Before you remove anything, cross-check against Users → Active Users. Filter by licence type, click into each inactive account, and look at the Licences and apps tab. Some accounts are genuinely inactive because of job role: a warehouse operative who never logs in to a desktop might still need a licence for mobile email. Context matters.
Check what you have actually bought
Inactive assigned users are only part of the picture. There is often a second pool of waste that organisations completely overlook: licences that have been purchased but never assigned to anyone at all. These show up in Billing → Licences in admin.microsoft.com. Every subscription row shows total seats purchased alongside how many are currently assigned. The gap between those two numbers is pure spend with zero return.

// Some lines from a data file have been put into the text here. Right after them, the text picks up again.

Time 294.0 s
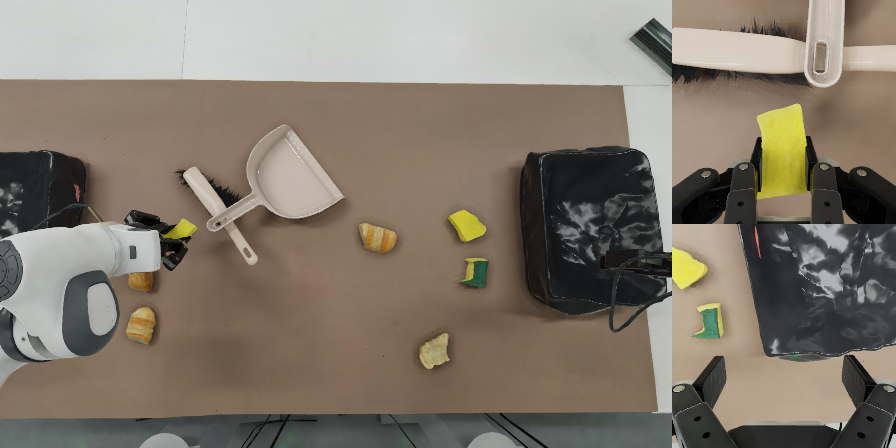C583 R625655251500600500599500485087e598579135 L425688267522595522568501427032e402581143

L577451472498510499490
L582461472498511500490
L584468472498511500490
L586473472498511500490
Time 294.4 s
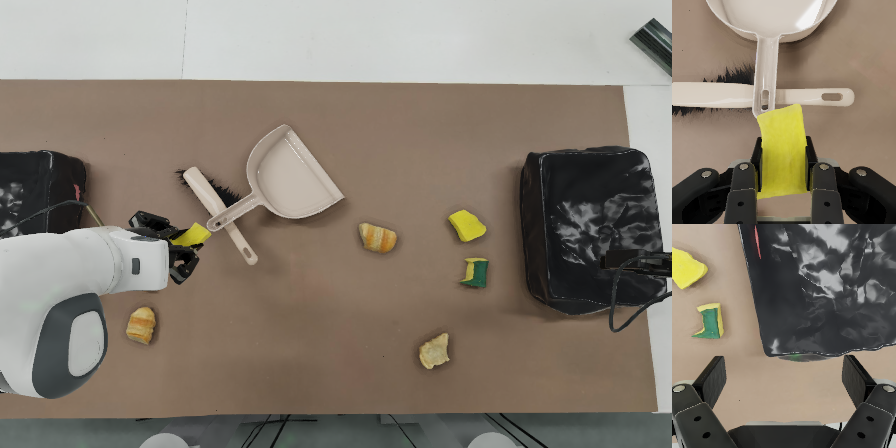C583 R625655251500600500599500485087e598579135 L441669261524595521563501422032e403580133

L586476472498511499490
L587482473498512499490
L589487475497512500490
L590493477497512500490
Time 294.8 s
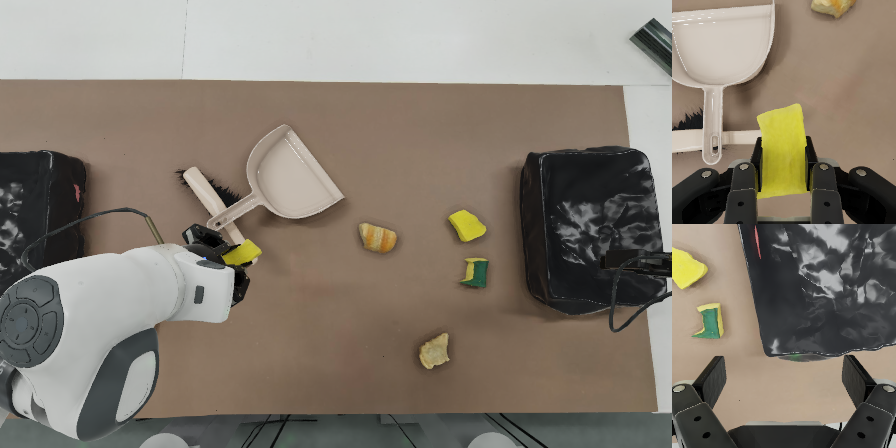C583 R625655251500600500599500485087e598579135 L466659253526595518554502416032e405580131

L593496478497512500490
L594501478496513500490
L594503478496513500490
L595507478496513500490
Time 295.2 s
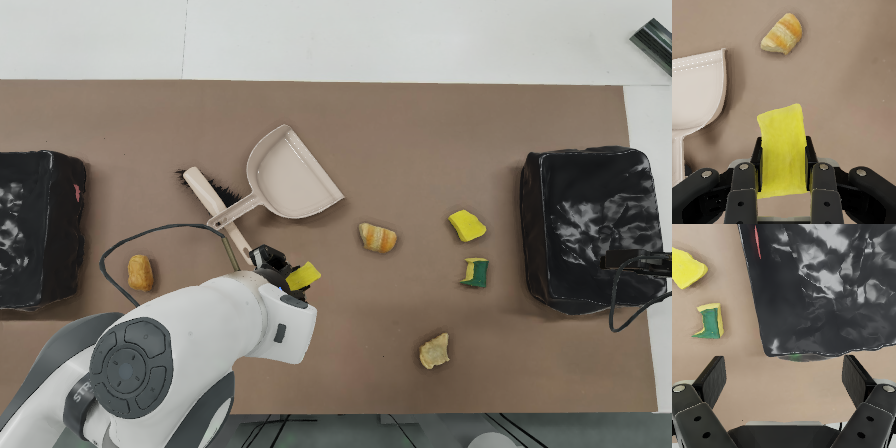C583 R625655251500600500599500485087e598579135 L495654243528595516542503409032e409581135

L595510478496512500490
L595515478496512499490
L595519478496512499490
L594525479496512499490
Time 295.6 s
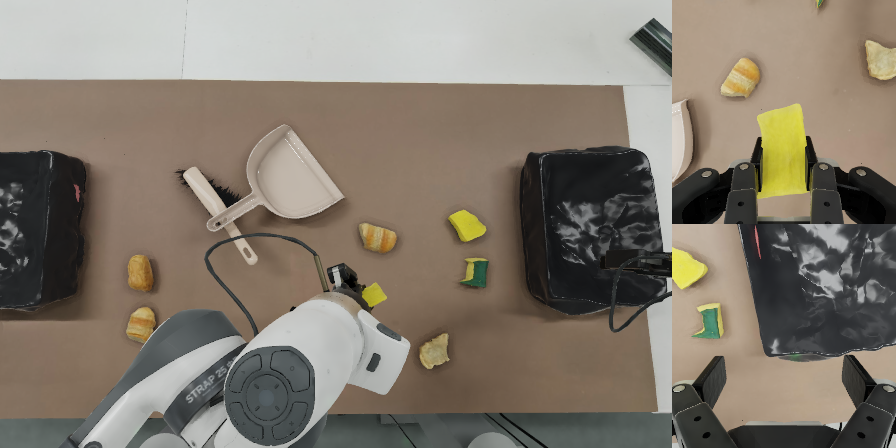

This happens for predictable reasons. A company signs a three-year agreement and overestimates headcount growth. Or someone buys a block of add-ons for a project that never fully rolled out. Or a previous IT provider set up the tenant and bought more seats than needed as a buffer. Whatever the cause, the admin centre will show you the gap immediately.
If you are within the annual terms of your Microsoft agreement, you can often reduce seat counts at renewal. If you are on a monthly arrangement, you can reduce immediately. Either way, knowing the number is the starting point.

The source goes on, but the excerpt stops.